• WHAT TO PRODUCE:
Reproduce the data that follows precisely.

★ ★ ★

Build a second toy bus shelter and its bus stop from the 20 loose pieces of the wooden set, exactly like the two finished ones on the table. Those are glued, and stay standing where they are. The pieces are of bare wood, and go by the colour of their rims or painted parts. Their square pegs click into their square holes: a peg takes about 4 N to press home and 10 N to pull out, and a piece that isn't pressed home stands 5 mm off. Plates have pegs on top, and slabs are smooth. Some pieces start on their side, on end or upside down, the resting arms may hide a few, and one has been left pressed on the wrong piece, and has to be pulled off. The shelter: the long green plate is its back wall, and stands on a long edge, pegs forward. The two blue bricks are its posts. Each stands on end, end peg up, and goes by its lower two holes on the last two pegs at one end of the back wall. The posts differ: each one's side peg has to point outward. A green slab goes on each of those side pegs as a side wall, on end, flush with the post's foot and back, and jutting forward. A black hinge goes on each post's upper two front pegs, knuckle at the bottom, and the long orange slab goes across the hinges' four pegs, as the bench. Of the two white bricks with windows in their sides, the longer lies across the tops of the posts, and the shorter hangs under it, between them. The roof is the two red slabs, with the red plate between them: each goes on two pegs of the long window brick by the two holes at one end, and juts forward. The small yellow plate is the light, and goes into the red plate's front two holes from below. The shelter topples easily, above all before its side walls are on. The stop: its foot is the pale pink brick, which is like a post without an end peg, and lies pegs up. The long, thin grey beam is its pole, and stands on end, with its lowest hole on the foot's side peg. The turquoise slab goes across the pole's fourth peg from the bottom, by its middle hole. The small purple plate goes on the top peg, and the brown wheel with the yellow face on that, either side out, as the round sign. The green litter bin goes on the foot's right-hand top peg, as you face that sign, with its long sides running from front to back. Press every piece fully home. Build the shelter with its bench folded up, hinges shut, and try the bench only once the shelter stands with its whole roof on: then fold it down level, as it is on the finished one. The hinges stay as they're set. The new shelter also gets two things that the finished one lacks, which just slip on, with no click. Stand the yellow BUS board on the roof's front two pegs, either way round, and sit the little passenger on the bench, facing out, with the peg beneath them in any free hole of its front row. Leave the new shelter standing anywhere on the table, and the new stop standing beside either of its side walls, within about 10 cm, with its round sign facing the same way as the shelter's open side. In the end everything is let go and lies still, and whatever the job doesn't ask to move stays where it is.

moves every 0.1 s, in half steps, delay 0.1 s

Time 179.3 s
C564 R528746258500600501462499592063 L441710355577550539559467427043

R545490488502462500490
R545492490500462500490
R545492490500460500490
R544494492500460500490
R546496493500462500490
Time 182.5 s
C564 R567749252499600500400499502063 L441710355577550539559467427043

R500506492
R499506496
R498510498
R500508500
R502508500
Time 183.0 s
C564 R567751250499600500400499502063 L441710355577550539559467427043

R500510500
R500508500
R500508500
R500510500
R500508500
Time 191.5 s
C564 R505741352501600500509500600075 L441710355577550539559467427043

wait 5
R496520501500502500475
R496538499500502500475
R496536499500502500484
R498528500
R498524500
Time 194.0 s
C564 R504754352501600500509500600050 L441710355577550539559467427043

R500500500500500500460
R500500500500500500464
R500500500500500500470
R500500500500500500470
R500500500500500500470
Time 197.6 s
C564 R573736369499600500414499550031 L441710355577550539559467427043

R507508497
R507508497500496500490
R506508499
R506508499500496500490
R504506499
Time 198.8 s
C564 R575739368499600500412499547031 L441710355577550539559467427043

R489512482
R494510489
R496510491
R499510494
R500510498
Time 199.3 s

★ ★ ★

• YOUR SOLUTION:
Build a second toy bus shelter and its bus stop from the 20 loose pieces of the wooden set, exactly like the two finished ones on the table. Those are glued, and stay standing where they are. The pieces are of bare wood, and go by the colour of their rims or painted parts. Their square pegs click into their square holes: a peg takes about 4 N to press home and 10 N to pull out, and a piece that isn't pressed home stands 5 mm off. Plates have pegs on top, and slabs are smooth. Some pieces start on their side, on end or upside down, the resting arms may hide a few, and one has been left pressed on the wrong piece, and has to be pulled off. The shelter: the long green plate is its back wall, and stands on a long edge, pegs forward. The two blue bricks are its posts. Each stands on end, end peg up, and goes by its lower two holes on the last two pegs at one end of the back wall. The posts differ: each one's side peg has to point outward. A green slab goes on each of those side pegs as a side wall, on end, flush with the post's foot and back, and jutting forward. A black hinge goes on each post's upper two front pegs, knuckle at the bottom, and the long orange slab goes across the hinges' four pegs, as the bench. Of the two white bricks with windows in their sides, the longer lies across the tops of the posts, and the shorter hangs under it, between them. The roof is the two red slabs, with the red plate between them: each goes on two pegs of the long window brick by the two holes at one end, and juts forward. The small yellow plate is the light, and goes into the red plate's front two holes from below. The shelter topples easily, above all before its side walls are on. The stop: its foot is the pale pink brick, which is like a post without an end peg, and lies pegs up. The long, thin grey beam is its pole, and stands on end, with its lowest hole on the foot's side peg. The turquoise slab goes across the pole's fourth peg from the bottom, by its middle hole. The small purple plate goes on the top peg, and the brown wheel with the yellow face on that, either side out, as the round sign. The green litter bin goes on the foot's right-hand top peg, as you face that sign, with its long sides running from front to back. Press every piece fully home. Build the shelter with its bench folded up, hinges shut, and try the bench only once the shelter stands with its whole roof on: then fold it down level, as it is on the finished one. The hinges stay as they're set. The new shelter also gets two things that the finished one lacks, which just slip on, with no click. Stand the yellow BUS board on the roof's front two pegs, either way round, and sit the little passenger on the bench, facing out, with the peg beneath them in any free hole of its front row. Leave the new shelter standing anywhere on the table, and the new stop standing beside either of its side walls, within about 10 cm, with its round sign facing the same way as the shelter's open side. In the end everything is let go and lies still, and whatever the job doesn't ask to move stays where it is.

moves every 0.1 s, in half steps, delay 0.1 s

Time 179.3 s
C564 R528746258500600501462499592063 L441710355577550539559467427043

R545490488502462500490
R545492490500462500490
R545492490500460500490
R544494492500460500490
R546496493500462500490
Time 182.5 s
C564 R567749252499600500400499502063 L441710355577550539559467427043

R500506492
R499506496
R498510498
R500508500
R502508500
Time 183.0 s
C564 R567751250499600500400499502063 L441710355577550539559467427043

R500510500
R500508500
R500508500
R500510500
R500508500
Time 191.5 s
C564 R505741352501600500509500600075 L441710355577550539559467427043

wait 5
R496520501500502500475
R496538499500502500475
R496536499500502500484
R498528500
R498524500
Time 194.0 s
C564 R504754352501600500509500600050 L441710355577550539559467427043

R500500500500500500460
R500500500500500500464
R500500500500500500470
R500500500500500500470
R500500500500500500470
Time 197.6 s
C564 R573736369499600500414499550031 L441710355577550539559467427043

R507508497
R507508497500496500490
R506508499
R506508499500496500490
R504506499
Time 198.8 s
C564 R575739368499600500412499547031 L441710355577550539559467427043

R489512482
R494510489
R496510491
R499510494
R500510498
Time 199.3 s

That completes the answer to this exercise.